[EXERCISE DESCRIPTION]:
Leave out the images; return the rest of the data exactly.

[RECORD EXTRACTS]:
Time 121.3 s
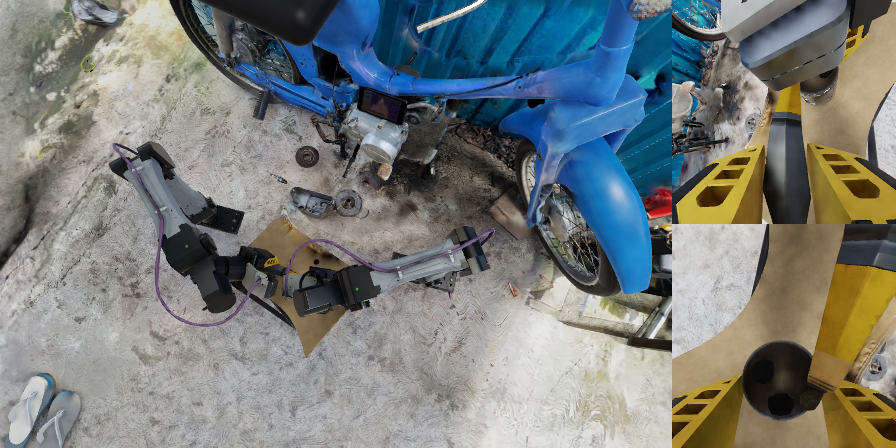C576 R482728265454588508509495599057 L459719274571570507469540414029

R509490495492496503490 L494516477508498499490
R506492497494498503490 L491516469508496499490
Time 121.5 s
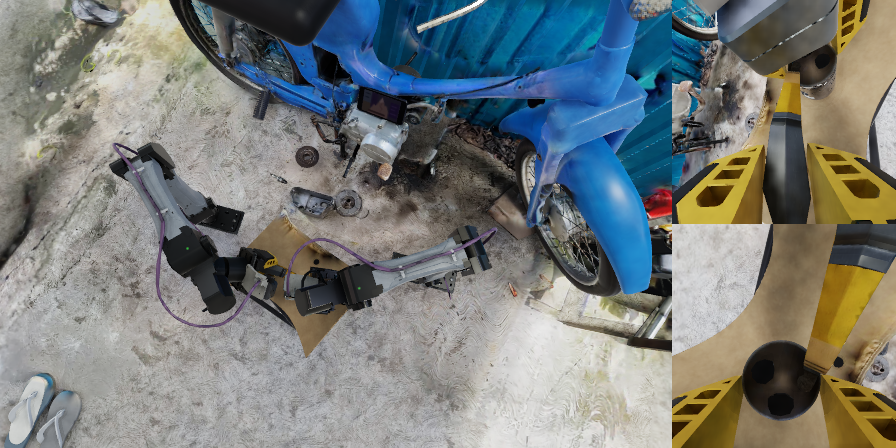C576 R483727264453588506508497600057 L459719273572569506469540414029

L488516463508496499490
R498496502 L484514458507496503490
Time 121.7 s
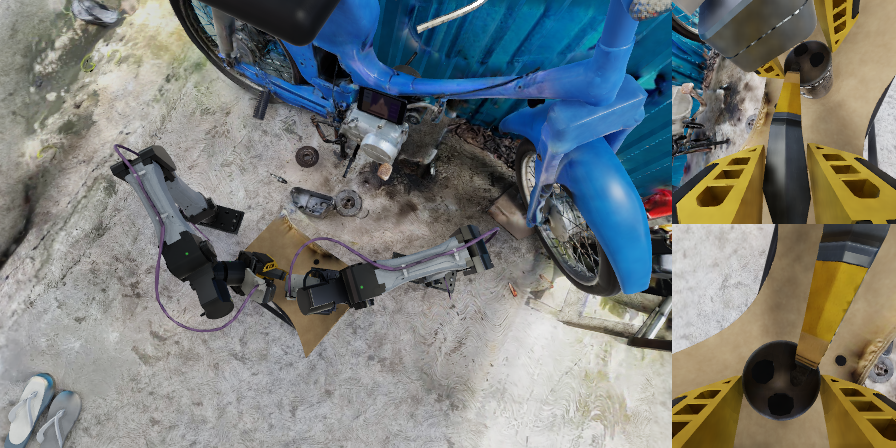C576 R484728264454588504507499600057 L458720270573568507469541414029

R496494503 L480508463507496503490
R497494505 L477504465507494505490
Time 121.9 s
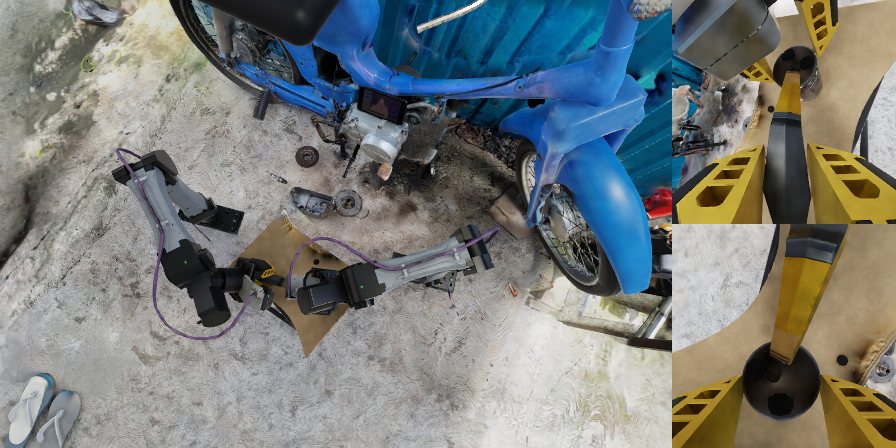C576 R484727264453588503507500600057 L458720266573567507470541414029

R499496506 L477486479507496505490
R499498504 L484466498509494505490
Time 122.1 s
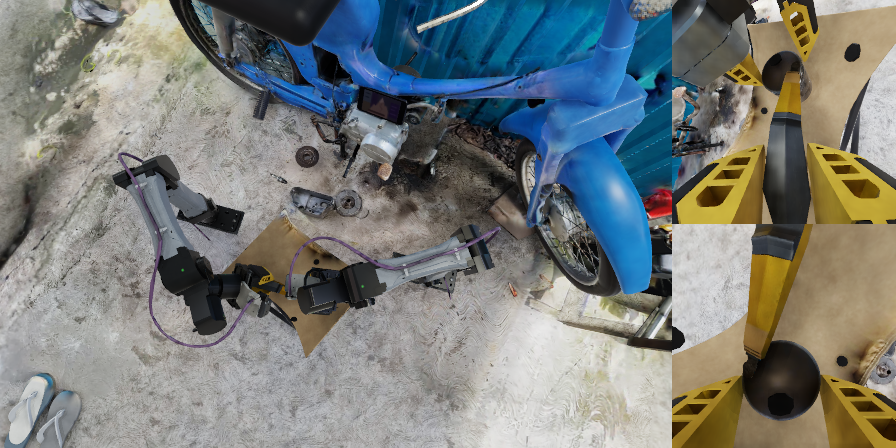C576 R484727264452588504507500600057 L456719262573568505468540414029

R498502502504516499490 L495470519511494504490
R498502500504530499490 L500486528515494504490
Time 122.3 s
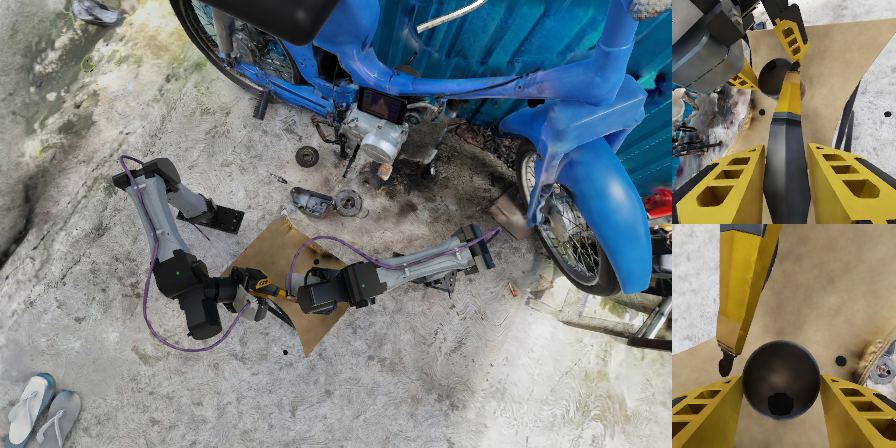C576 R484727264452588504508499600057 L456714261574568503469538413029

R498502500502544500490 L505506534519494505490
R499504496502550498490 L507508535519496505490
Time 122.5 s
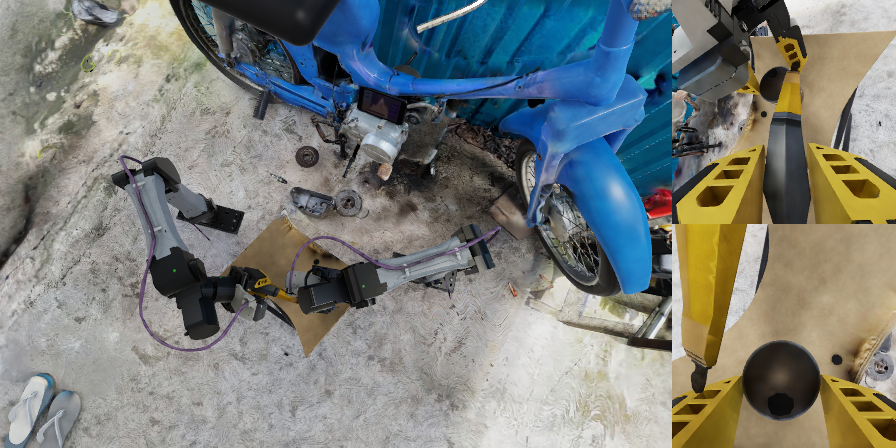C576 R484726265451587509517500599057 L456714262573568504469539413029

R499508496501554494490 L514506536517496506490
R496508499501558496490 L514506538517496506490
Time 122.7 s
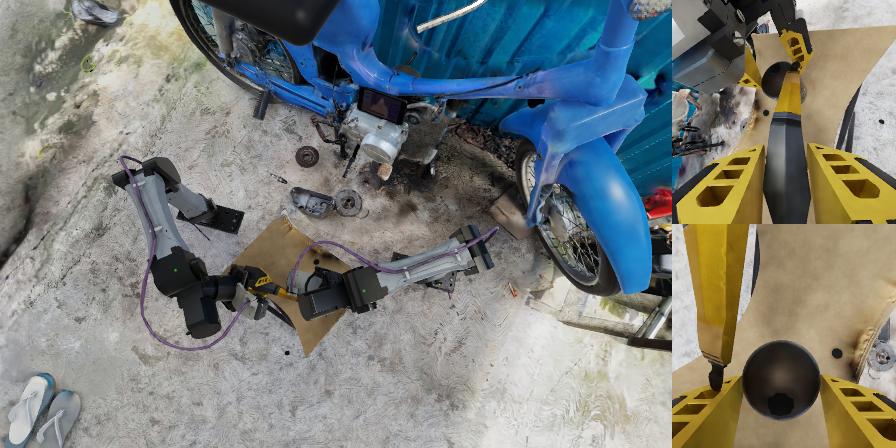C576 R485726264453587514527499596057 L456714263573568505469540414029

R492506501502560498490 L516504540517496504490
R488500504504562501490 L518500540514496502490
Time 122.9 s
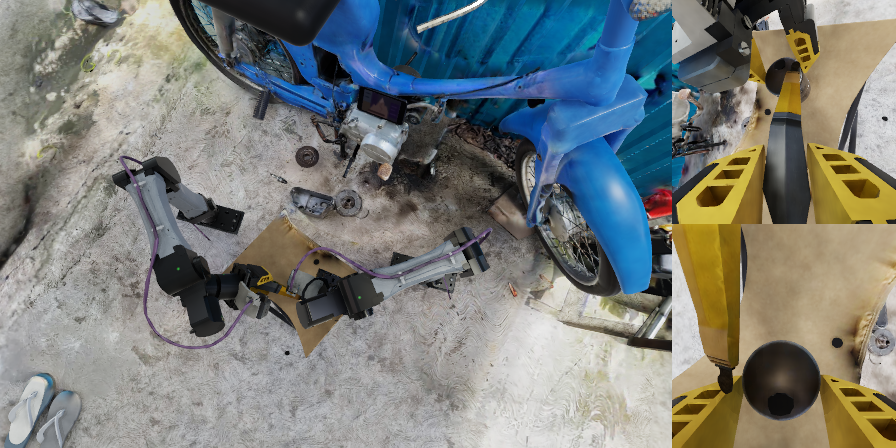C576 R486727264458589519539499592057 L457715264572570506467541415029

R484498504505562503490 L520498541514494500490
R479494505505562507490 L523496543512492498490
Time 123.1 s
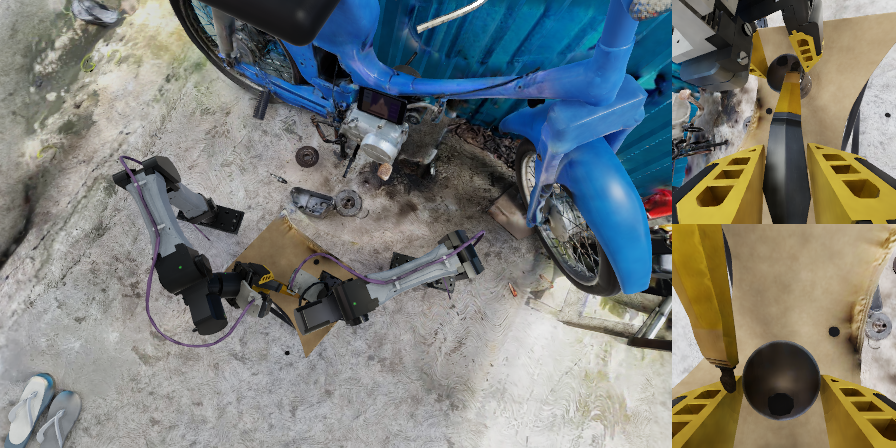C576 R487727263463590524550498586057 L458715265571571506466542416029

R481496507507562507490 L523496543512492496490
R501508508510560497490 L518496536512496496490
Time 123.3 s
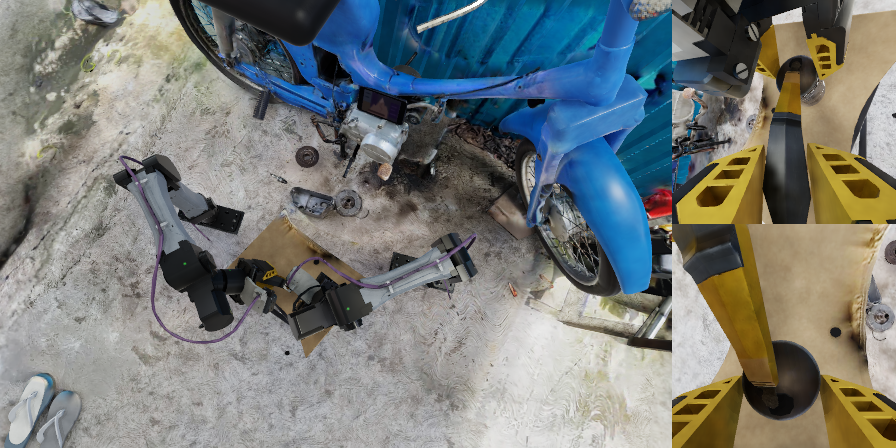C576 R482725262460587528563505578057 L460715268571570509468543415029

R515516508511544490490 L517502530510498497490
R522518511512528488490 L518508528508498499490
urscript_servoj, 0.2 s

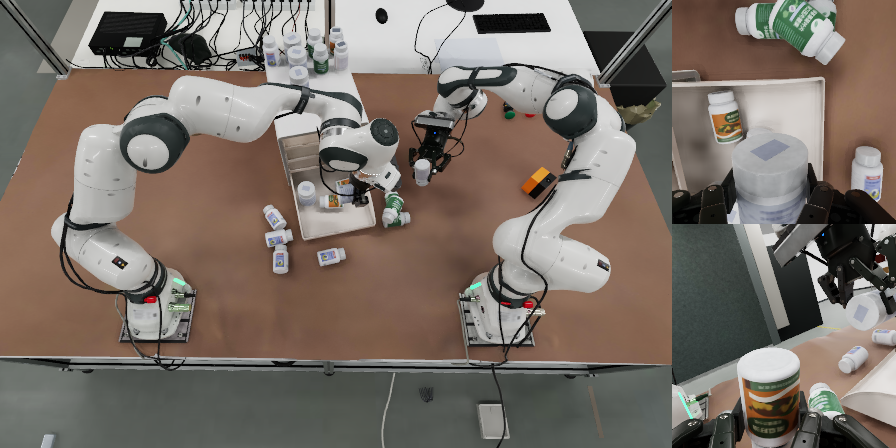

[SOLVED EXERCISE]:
Time 121.3 s
C576 R482728265454588508509495599057 L459719274571570507469540414029

R509490495492496503490 L494516477508498499490
R506492497494498503490 L491516469508496499490
Time 121.5 s
C576 R483727264453588506508497600057 L459719273572569506469540414029

L488516463508496499490
R498496502 L484514458507496503490
Time 121.7 s
C576 R484728264454588504507499600057 L458720270573568507469541414029

R496494503 L480508463507496503490
R497494505 L477504465507494505490
Time 121.9 s
C576 R484727264453588503507500600057 L458720266573567507470541414029

R499496506 L477486479507496505490
R499498504 L484466498509494505490
Time 122.1 s
C576 R484727264452588504507500600057 L456719262573568505468540414029

R498502502504516499490 L495470519511494504490
R498502500504530499490 L500486528515494504490
Time 122.3 s
C576 R484727264452588504508499600057 L456714261574568503469538413029

R498502500502544500490 L505506534519494505490
R499504496502550498490 L507508535519496505490
Time 122.5 s
C576 R484726265451587509517500599057 L456714262573568504469539413029

R499508496501554494490 L514506536517496506490
R496508499501558496490 L514506538517496506490
Time 122.7 s
C576 R485726264453587514527499596057 L456714263573568505469540414029

R492506501502560498490 L516504540517496504490
R488500504504562501490 L518500540514496502490
Time 122.9 s
C576 R486727264458589519539499592057 L457715264572570506467541415029

R484498504505562503490 L520498541514494500490
R479494505505562507490 L523496543512492498490
Time 123.1 s
C576 R487727263463590524550498586057 L458715265571571506466542416029

R481496507507562507490 L523496543512492496490
R501508508510560497490 L518496536512496496490
Time 123.3 s
C576 R482725262460587528563505578057 L460715268571570509468543415029

R515516508511544490490 L517502530510498497490
R522518511512528488490 L518508528508498499490
urscript_servoj, 0.2 s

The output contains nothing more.